Northern Italy was, in fact, the place in Europe where the institutional church was weakest. The Italians simply had to stand up the papacy if they were to keep their independence. The Benedictine historian Matthew Paris (1200-1259) even called the Italians "semi-Christian"! It was Marsiglio of Padua who in his Defensor Pacis of 1324 exploded the pretensions of the medieval papacy. Dante firmly placed several popes in hell and the greatest expropriation of Church property before the Reformation was effected by Florence in its war against the papacy in the 1370s. As a result the universities enjoyed relative independence. As Hannam acknowledges, in the sixteenth and seventeenth centuries English Protestants were able to go and study at the University of Padua because it was controlled not by the Catholic Church but by the city of Venice.

Jones also shows how Italian technology and know-how were preeminent in Europe. "In all the 'revolutions' associated most clearly with medieval economic growth Italians were the principal if not sole pioneers." (16) Jones gives a wealth of examples of technological progress from shipping and spectacles to scientific cartography and complex accounting systems. This was after all the wealthiest and most highly-educated part of Europe. It has been estimated that seventy per cent of boys and girls in Florence enjoyed basic literacy in the 1330s and it is known that eighty per cent of households were able to submit their fiscal declarations in writing a century later.

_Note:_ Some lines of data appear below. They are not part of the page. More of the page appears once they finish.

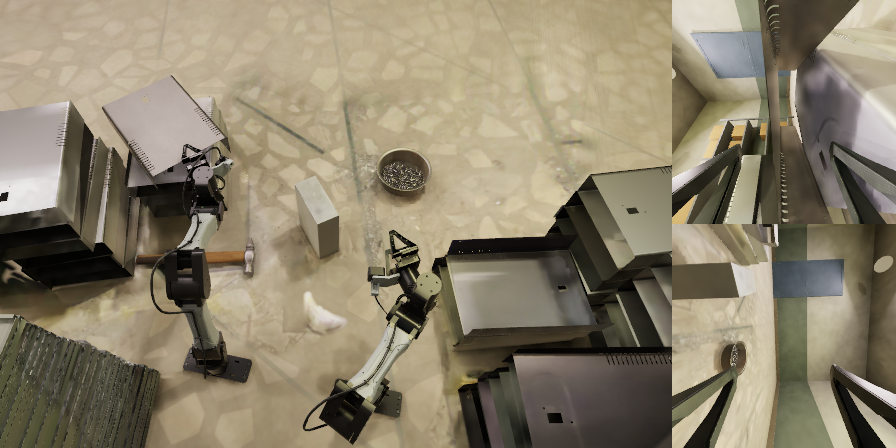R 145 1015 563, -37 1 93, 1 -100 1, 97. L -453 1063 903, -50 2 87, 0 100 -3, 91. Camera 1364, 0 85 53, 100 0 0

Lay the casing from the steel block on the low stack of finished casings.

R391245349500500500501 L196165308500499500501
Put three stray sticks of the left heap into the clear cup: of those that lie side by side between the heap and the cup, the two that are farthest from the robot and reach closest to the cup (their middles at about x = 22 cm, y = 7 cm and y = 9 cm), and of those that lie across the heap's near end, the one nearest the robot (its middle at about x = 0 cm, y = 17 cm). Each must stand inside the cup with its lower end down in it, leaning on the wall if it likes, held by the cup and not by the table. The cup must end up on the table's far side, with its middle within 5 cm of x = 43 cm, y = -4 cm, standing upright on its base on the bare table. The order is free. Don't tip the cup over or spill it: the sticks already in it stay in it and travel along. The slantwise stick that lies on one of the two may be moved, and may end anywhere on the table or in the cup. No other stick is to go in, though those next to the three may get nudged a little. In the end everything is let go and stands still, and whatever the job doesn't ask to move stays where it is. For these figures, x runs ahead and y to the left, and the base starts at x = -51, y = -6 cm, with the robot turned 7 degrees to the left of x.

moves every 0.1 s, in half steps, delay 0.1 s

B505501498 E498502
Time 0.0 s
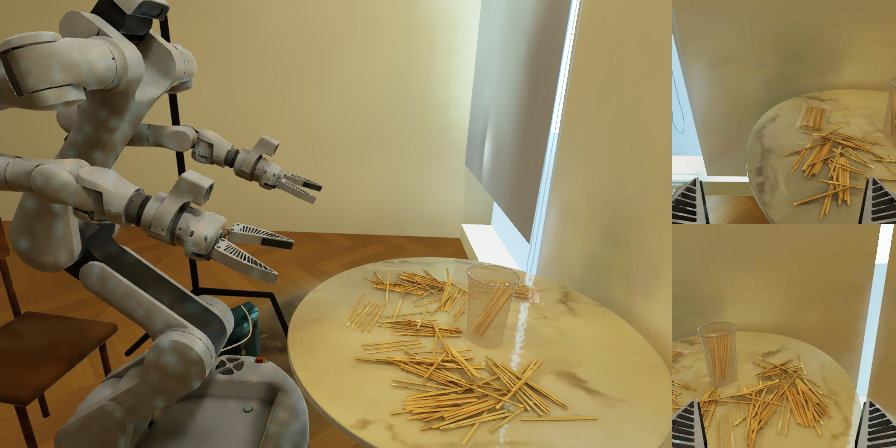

The church could never organise as effective a programme of education or even welfare as a determined commune. If I was writing on progress in the Middle Ages, I would give three times as much space to Italy as to the rest of Europe but, perhaps because the Catholic Church played so little part in this, Hannam does not regard it worthy of much attention. He does not even give a mention to the Pisan Fibonacci who many have seen as the finest mathematician of the Middle Ages (Fibonacci took his inspiration in mathematics straight off the Arabs). Fibonacci is not known ever to have attended a university although he was honoured with a pension by his native city.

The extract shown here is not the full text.